Now, edit src/routes/index.js to change the home page so it renders the new EJS view.

"use strict";

const api = require( "./api" );
const auth = require( "./auth" );

module.exports.register = async server => {
   // register api routes
   await api.register( server );

   // register authentication routes
   await auth.register( server );

   // home page route
   server.route( {
       method: "GET",
       path: "/",
       config: {
           auth: {
               strategy: "session",
               mode: "optional"
           }
       },
       handler: async ( request, h ) => {
           try {
               const message = request.auth.isAuthenticated ? `Hello, ${ request.auth.credentials.profile.firstName }!` : "My first hapi server!";
               return h.view( "index", {
                   title: "Home",
                   message,
                   isAuthenticated: request.auth.isAuthenticated
               } );
           } catch ( err ) {
               server.log( [ "error", "home" ], err );
           }
       }
   } );

   // Serve static files in the /dist folder
   server.route( {
       method: "GET",
       path: "/{param*}",
       handler: {
           directory: {
               path: "dist"
           }
       }
   } );
};

Update API Routes and Add SQL Queries

You need to update the application API to query the database based on the currently logged-in user. At a minimum, you need routes to create, update, and delete events, along with their respective SQL queries.

Create a new file under src/data/events named addEvent.sql. Add the following SQL to this file.

INSERT INTO [dbo].[events]
(
   [userId]
   , [title]
   , [description]
   , [startDate]
   , [startTime]
   , [endDate]
   , [endTime]
)
VALUES
(
   @userId
   , @title
   , @description
   , @startDate
   , @startTime
   , @endDate
   , @endTime
);

SELECT SCOPE_IDENTITY() AS id;

Create a new file under src/data/events named updateEvent.sql. Add the following SQL to this file.

UPDATE  [dbo].[events]
SET     [title] = @title
       , [description] = @description
       , [startDate] = startDate
       , [startTime] = @startTime
       , [endDate] = @endDate
       , [endTime] = @endTime
WHERE   [id] = @id
 AND   [userId] = @userId;

SELECT  [id]
       , [title]
       , [description]
       , [startDate]
       , [startTime]
       , [endDate]
       , [endTime]
FROM    [dbo].[events]
WHERE   [id] = @id
 AND   [userId] = @userId;

Create a new file under src/data/events named deleteEvent.sql.

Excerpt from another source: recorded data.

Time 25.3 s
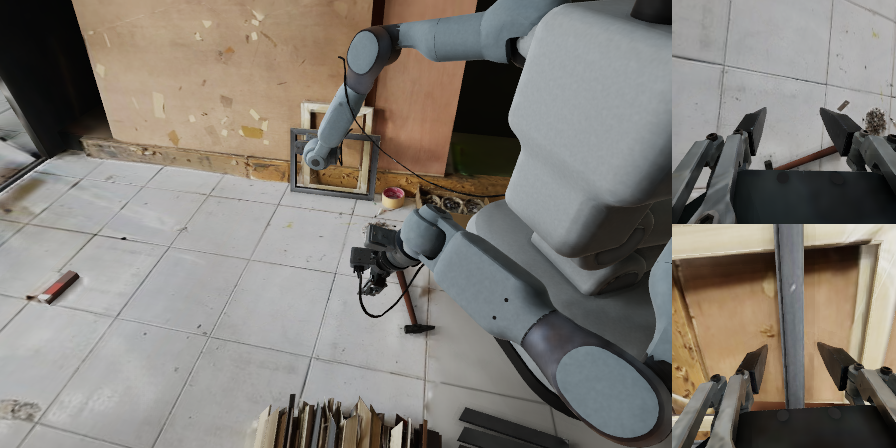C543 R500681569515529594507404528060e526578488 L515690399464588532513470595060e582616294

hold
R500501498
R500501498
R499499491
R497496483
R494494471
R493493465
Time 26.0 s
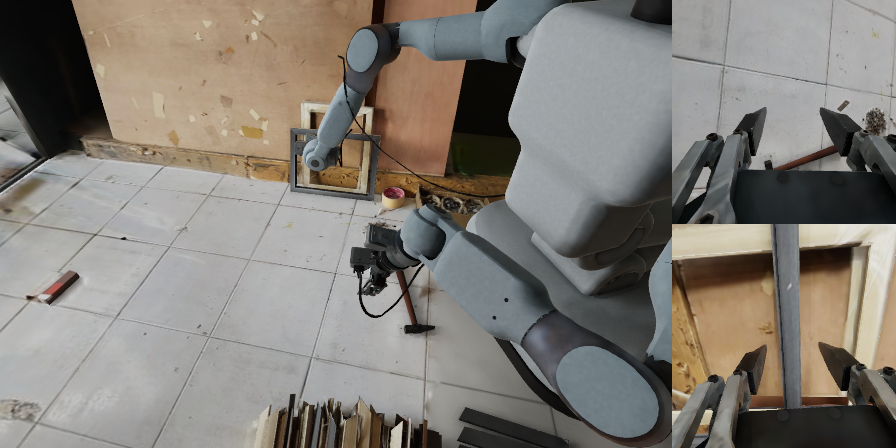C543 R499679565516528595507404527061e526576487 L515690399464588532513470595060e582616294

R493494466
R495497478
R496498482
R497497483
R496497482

Add the following SQL to this file.

DELETE  [dbo].[events]
WHERE   [id] = @id
 AND   [userId] = @userId;

Update src/data/events/index.js to contain the following code.

"use strict";

const utils = require( "../utils" );

const register = async ( { sql, getConnection } ) => {
   // read in all the .sql files for this folder
   const sqlQueries = await utils.loadSqlQueries( "events" );

   const getEvents = async userId => {
       // get a connection to SQL Server
       const cnx = await getConnection();

       // create a new request
       const request = await cnx.request();

       // configure sql query parameters
       request.input( "userId", sql.VarChar( 50 ), userId );

       // return the executed query
       return request.query( sqlQueries.getEvents );
   };

   const addEvent = async ( { userId, title, description, startDate, startTime, endDate, endTime } ) => {
       const pool = await getConnection();
       const request = await pool.request();
       request.input( "userId", sql.VarChar( 50 ), userId );
       request.input( "title", sql.NVarChar( 200 ), title );
       request.input( "description", sql.NVarChar( 1000 ), description );
       request.input( "startDate", sql.Date, startDate );
       request.input( "startTime", sql.Time, startTime );
       request.input( "endDate", sql.Date, endDate );
       request.input( "endTime", sql.Time, endTime );
       return request.query( sqlQueries.addEvent );
   };

   const updateEvent = async ( { id, userId, title, description, startDate, startTime, endDate, endTime } ) => {
       const pool = await getConnection();
       const request = await pool.request();
       request.input( "id", sql.Int, id );
       request.input( "userId", sql.VarChar( 50 ), userId );
       request.input( "title", sql.NVarChar( 200 ), title );
       request.input( "description", sql.NVarChar( 1000 ), description );
       request.input( "startDate", sql.Date, startDate );
       request.input( "startTime", sql.Time, startTime );
       request.input( "endDate", sql.Date, endDate );
       request.input( "endTime", sql.Time, endTime );
       return request.query( sqlQueries.updateEvent );
   };

   const deleteEvent = async ( { id, userId } ) => {
       const pool = await getConnection();
       const request = await pool.request();
       request.input( "id", sql.Int, id );
       request.input( "userId", sql.VarChar( 50 ), userId );
       return request.query( sqlQueries.deleteEvent );
   };

   return {
       addEvent,
       deleteEvent,
       getEvents,
       updateEvent
   };
};

module.exports = { register };

Update src/routes/api/events.js to contain the following code.

"use strict";
const boom = require( "boom" );
module.exports.register = async server => {
   server.route( {
       method: "GET",
       path: "/api/events",
       config: {
           auth: {
               strategy: "session",
               mode: "required"
           },
           handler: async request => {
               try {
                   // get the sql client registered as a plugin
                   const db = request.server.plugins.sql.client;
                   // get the current authenticated user's id
                   const userId = request.auth.credentials.profile.id;
                   // execute the query
                   const res = await db.events.getEvents( userId );
                   // return the recordset object
                   return res.recordset;
               } catch ( err ) {
                   server.log( [ "error", "api", "events" ], err );
                   return boom.boomify( err );
               }
           }
       }
   } );
   server.route( {
       method: "POST",
       path: "/api/events",
       config: {
           auth: {
               strategy: "session",
               mode: "required"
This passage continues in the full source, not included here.